Analysis for mutations in the open reading frame of 11 genes (PTPN11, RAF1, SOS1, KRAS, NRAS, HRAS, BRAF, MAP2K2, MAP2K1, SHOC2, and CBL) involves PCR amplification of the coding region by Raindance technology followed by massively parallel sequencing on the MiSeq. Sequences are first aligned to the reference genome using the Burrows-Wheeler Alignment tool followed by SAMtools analysis. Targets not meeting sufficient depth of coverage criteria are sequenced by the Sanger sequencing. Subsequent analysis and annotation of variants was performed using customized bioinformatics pipeline. The presence of any potentially disease causing variant is confirmed by Sanger sequencing. Sequences are analyzed on an automated DNA sequencer (Life Technologies) and compared with control sequences. Sequence variations are classified into categories of disease causing mutations, benign variants, or variations of unknown clinical significance. Variants of unknown clinical significance may require additional studies.

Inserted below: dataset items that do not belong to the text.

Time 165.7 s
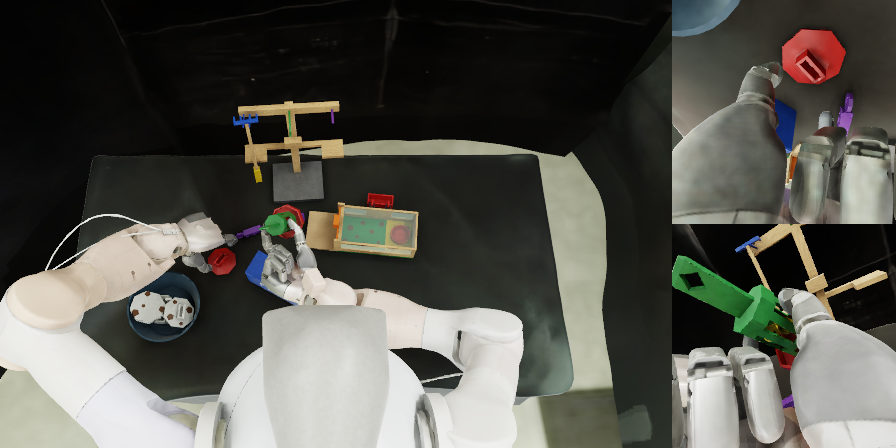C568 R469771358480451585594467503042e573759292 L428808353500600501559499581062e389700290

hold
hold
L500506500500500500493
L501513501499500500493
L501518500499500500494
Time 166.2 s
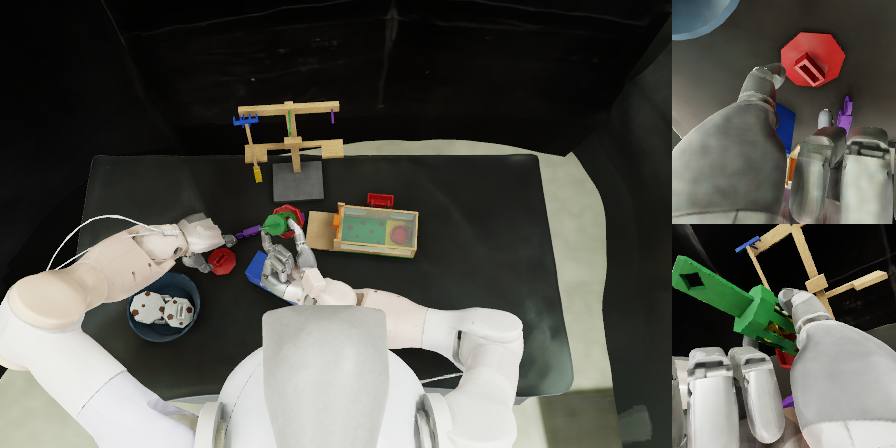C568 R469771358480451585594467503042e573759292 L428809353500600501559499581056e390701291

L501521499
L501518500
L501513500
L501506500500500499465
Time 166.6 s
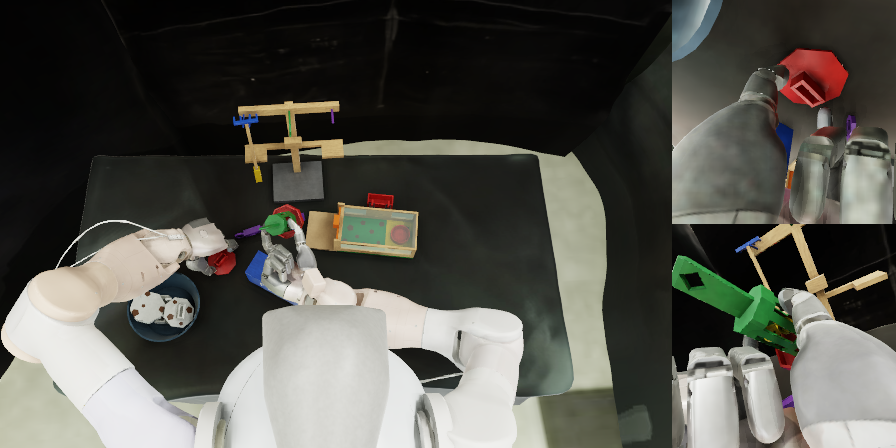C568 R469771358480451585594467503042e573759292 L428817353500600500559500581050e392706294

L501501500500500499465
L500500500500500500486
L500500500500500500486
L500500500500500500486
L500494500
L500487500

Sensitivity: This assay has greater than 99.7% sensitivity for detecting substitution variants and 1- 4 bp indels. Indels are typically not identified in the Noonan spectrum of disorders.

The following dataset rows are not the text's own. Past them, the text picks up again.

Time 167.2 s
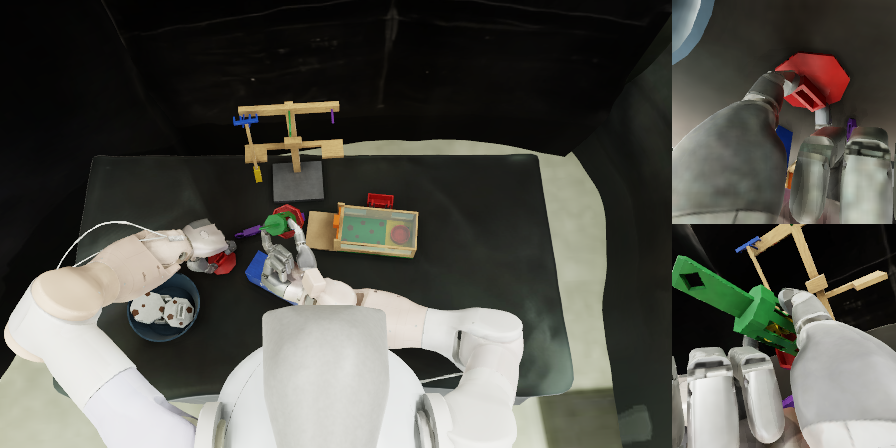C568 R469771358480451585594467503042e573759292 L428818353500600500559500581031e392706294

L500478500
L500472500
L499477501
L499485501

Reference Range: Mutations within the promoter regions, deep intronic regions or regulatory elements would also not be detected by this assay.

Sanger sequencing for individual Noonan Spectrum genes is also available.

Detection Rate:

Pathogenic mutations are identified in ~65-75% of individuals with a clinical diagnosis of Noonan syndrome, 90% of individuals with LEOPARD syndrome, 85% of cases with Costello syndrome and 90% of mutations in Cardiofaciocutaneous syndrome. The detection rate for Noonan-like syndrome with loose anagen hair is still unknown.

Related Tests:

Sanger sequencing for individual genes is also available.
Noonan-like dysmorphology has been reported in Legius syndrome patients with mutations in the SPRED1 gene. Testing for SPRED1 gene is offered in MGL.

Results:

Test results with interpretation will be mailed and/or faxed to the referring physician or send out lab following completion of the test. Additional reports will be provided as requested.

Utility:

The clinical utility of the assay is to support a clinical diagnosis of the disease, facilitate genetic counseling, and assess the risk to other first degree relatives and to facilitate testing of at - risk family members.

Remarks

Whole blood in EDTA purple top tubes is the preferred sample. High molecular weight genomic DNA, cheek epithelial cells, or other samples containing DNA may be acceptable. Contact the laboratory for specific instructions regarding such samples before sending the sample.